NASA’s James Webb Space Telescope (JWST) may have identified the universe’s first “dark stars,” according to a recent study published in the journal Proceedings of the National Academy of Sciences. These primordial celestial bodies, composed primarily of hydrogen and helium, differ significantly from conventional stars powered by nuclear fusion. The findings suggest that shortly after the Big Bang, around 300 million years later, supermassive dark stars could have existed, fueled by dark matter before ultimately self-destructing.
Study lead and astrophysicist at Colgate University, Cosmin Ilie, described these supermassive dark stars as exceptionally bright and large structures, primarily consisting of hydrogen and helium.
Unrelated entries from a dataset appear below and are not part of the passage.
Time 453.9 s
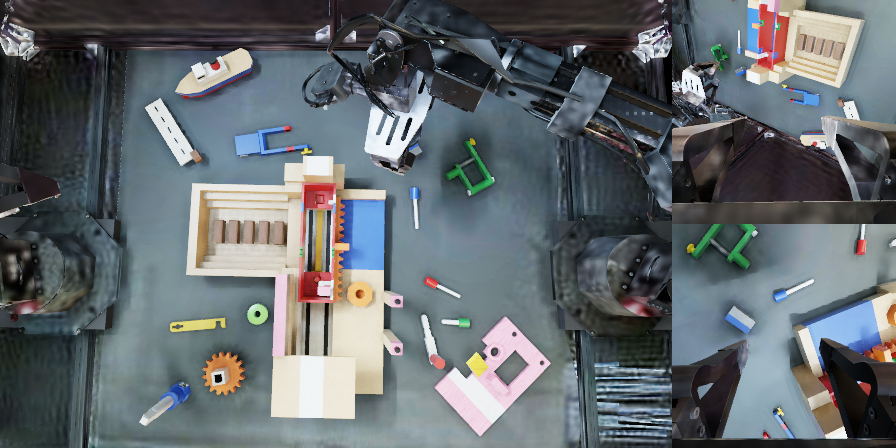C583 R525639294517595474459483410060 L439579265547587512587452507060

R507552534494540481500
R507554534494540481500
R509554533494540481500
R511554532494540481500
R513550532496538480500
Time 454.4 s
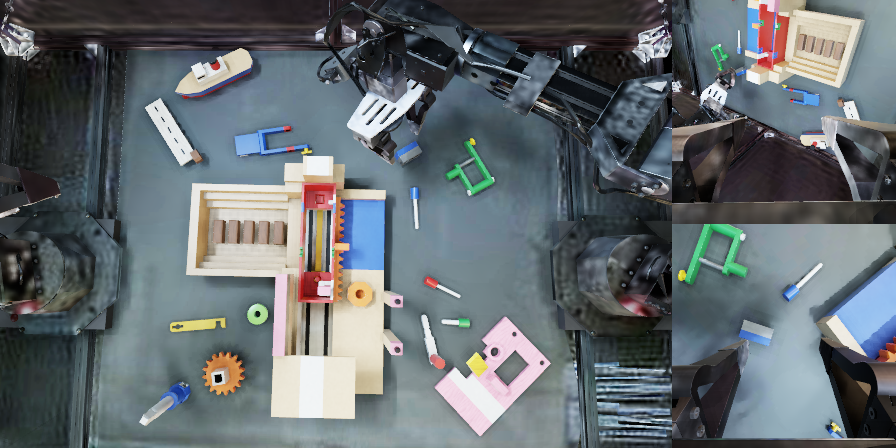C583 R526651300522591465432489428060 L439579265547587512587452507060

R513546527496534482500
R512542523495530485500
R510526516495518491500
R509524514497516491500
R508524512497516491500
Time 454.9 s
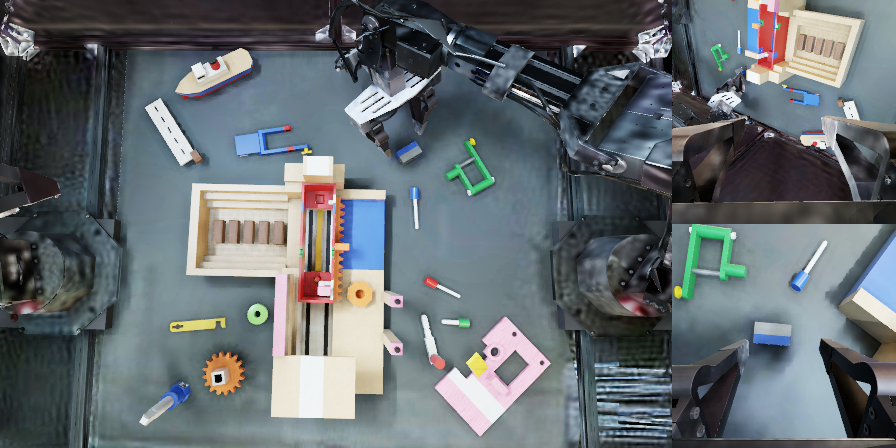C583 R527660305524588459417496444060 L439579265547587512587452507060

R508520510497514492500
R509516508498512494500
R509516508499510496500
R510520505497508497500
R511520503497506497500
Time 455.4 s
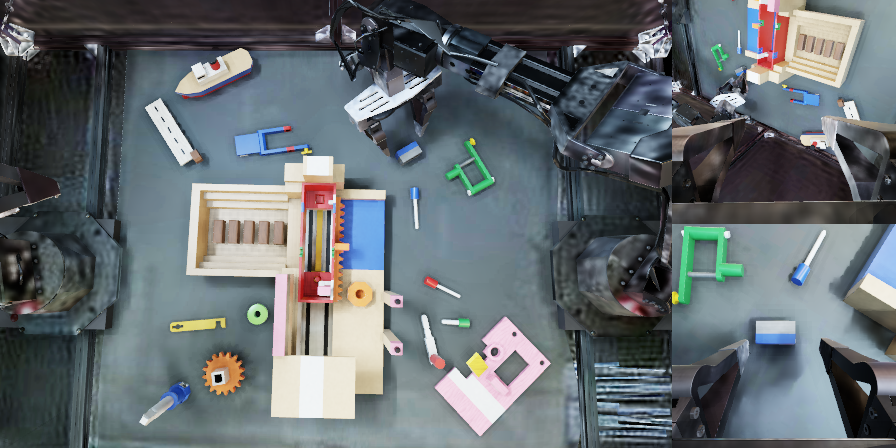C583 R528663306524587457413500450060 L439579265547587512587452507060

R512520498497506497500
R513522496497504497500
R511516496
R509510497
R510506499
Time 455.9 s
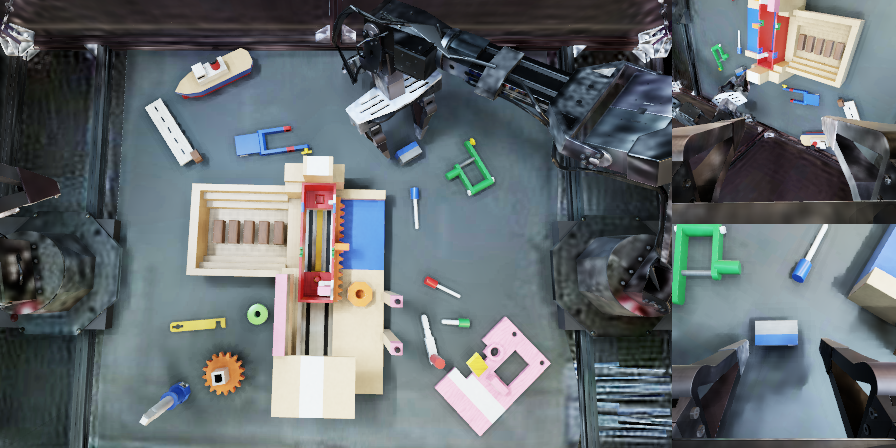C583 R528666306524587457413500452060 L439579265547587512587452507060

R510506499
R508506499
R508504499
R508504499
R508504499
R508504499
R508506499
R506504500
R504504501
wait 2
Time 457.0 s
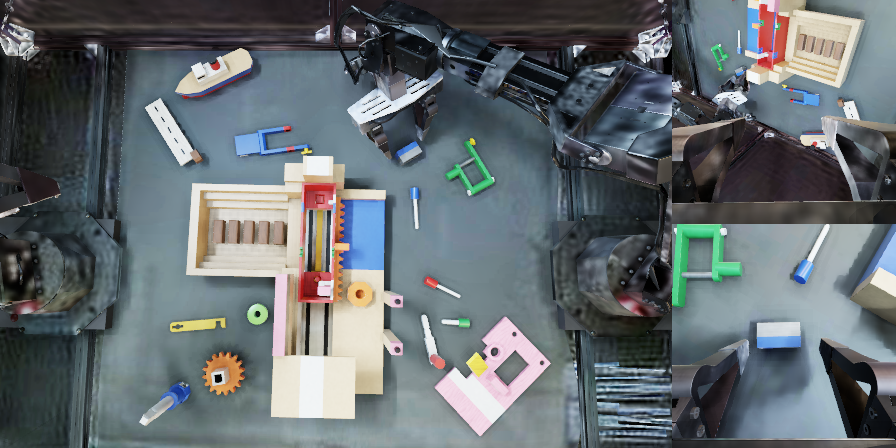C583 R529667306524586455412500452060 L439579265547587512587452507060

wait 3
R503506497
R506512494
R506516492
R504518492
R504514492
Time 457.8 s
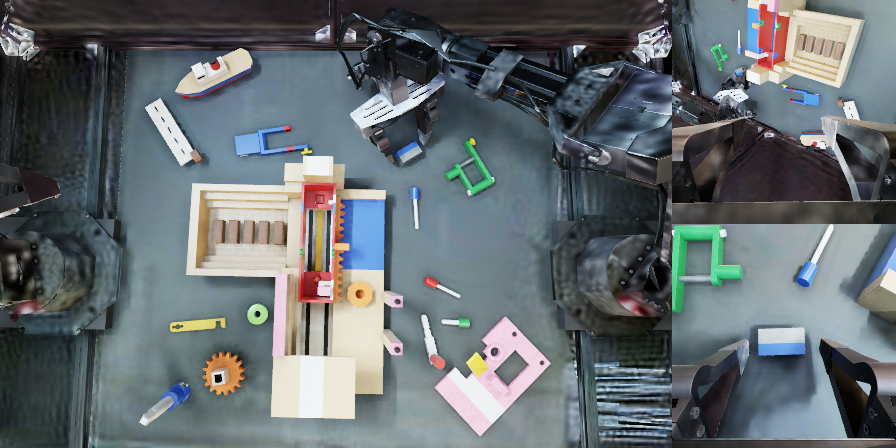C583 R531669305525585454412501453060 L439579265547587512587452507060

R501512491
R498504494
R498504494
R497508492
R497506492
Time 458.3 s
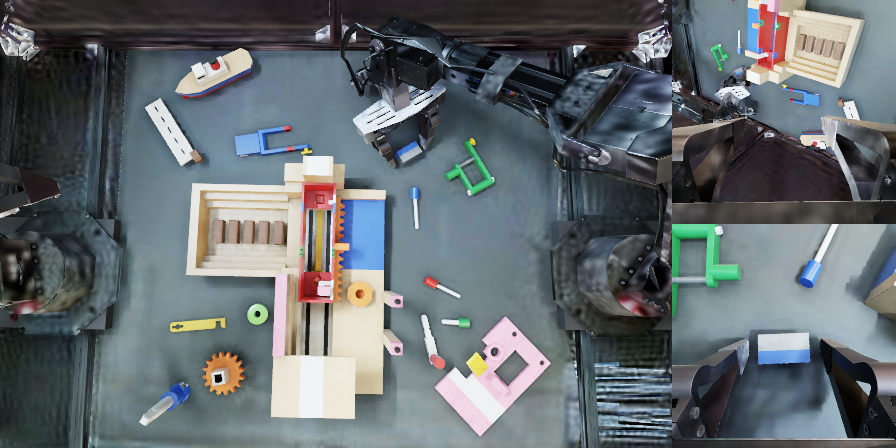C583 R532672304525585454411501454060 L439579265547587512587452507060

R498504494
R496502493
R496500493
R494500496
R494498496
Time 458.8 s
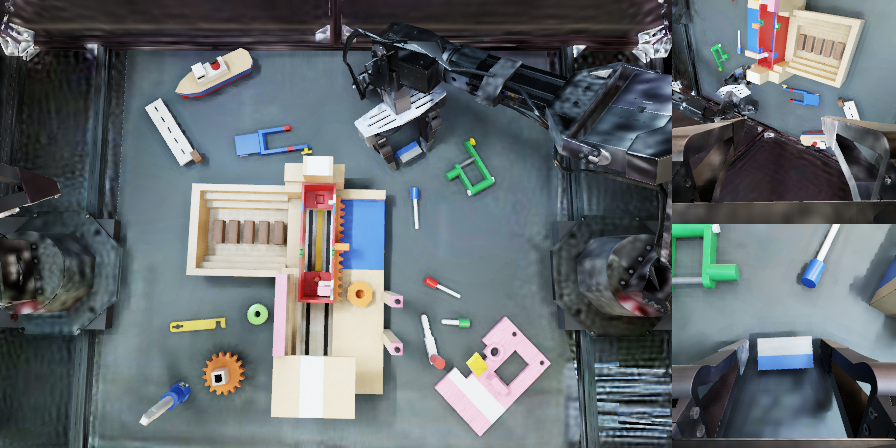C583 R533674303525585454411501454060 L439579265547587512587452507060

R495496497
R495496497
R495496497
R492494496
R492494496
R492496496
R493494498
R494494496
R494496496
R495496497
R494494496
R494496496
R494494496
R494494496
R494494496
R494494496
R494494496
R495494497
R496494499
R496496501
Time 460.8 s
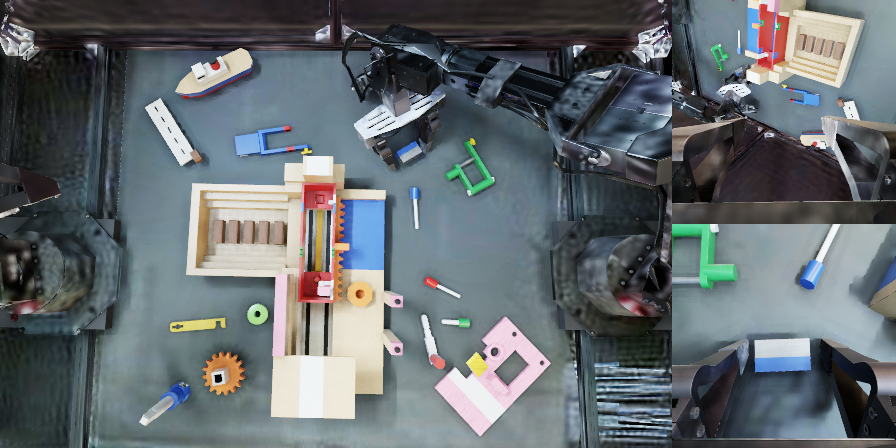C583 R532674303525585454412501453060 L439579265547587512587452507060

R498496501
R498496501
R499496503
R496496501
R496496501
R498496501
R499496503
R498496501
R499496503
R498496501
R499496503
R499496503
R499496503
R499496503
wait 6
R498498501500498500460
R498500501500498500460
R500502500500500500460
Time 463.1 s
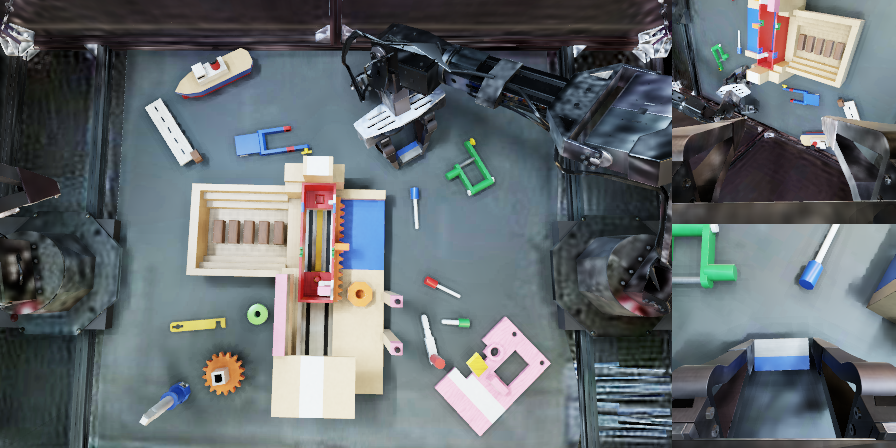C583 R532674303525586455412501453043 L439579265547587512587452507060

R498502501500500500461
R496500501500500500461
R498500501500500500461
He explained that they maintain their size against gravitational collapse due to the small amounts of self-annihilating dark matter contained within them. Dark matter is an elusive substance that scientists estimate comprises approximately 25 percent of the universe’s total mass. Despite its presumed prevalence, its presence has yet to be directly measured; its existence is primarily inferred through its gravitational effects on observable matter.
The possibility of supermassive dark stars could provide explanations for the unexpected brightness and abundance of galaxies detected by the JWST in the distant universe. The resultant supermassive black holes from these dark stars may also clarify the formation of distant quasars, which are remarkably luminous galactic cores powered by black holes at the centers of galaxies.
The concept of dark stars originated in the late 2000s, with researchers proposing that they could arise from Weakly Interacting Massive Particles (WIMPs), a leading candidate for dark matter. These particles are believed to annihilate each other, generating heat and producing brilliant light similar to that of conventional stars. Researchers suggest that the conditions shortly after the Big Bang were optimal for the formation of these dark stars.
Co-author and astrophysicist at The University of Texas at Austin, Katherine Freese, noted, “For the first time, we have identified spectroscopic supermassive dark star candidates in JWST, including the earliest objects at redshift 14.” This redshift indicates that these candidates are located over 13 billion years away, making them pivotal in understanding the early universe.
Freese emphasized the significance of these dark stars, stating that they could weigh over a million times more than the Sun. Such early dark stars are crucial not only for understanding dark matter but also as potential precursors to the supermassive black holes identified in JWST imagery, which have been challenging to explain.
In 2023, Freese and her colleagues identified several candidates for supermassive dark stars using the JWST’s Near-Infrared Camera (NIRCam), which captures high-resolution images in near-infrared wavelengths. More recently, data from the telescope’s Near-Infrared Spectrograph (NIRSpec), designed to analyze the earliest days of the universe, has become available for exploration.
The latest paper builds on previous findings by utilizing NIRSpec data to identify four spectroscopic dark star candidates, one of which is now recognized as the second most distant object ever observed. Ilie and his team have potentially discovered a “smoking gun” signature of a dark star, marked by a “1640 Angstrom absorption dip” in the spectrum of one candidate. An Angstrom is a unit of measurement often used in the context of light wavelengths, equal to one hundred-millionth of a centimeter.
Despite these promising findings, researchers acknowledge that considerable investigation remains before confirming the existence of supermassive dark stars in the early universe. Nonetheless, these discoveries could illuminate the enigmatic nature of dark matter, one of the most persistent mysteries facing astronomers today.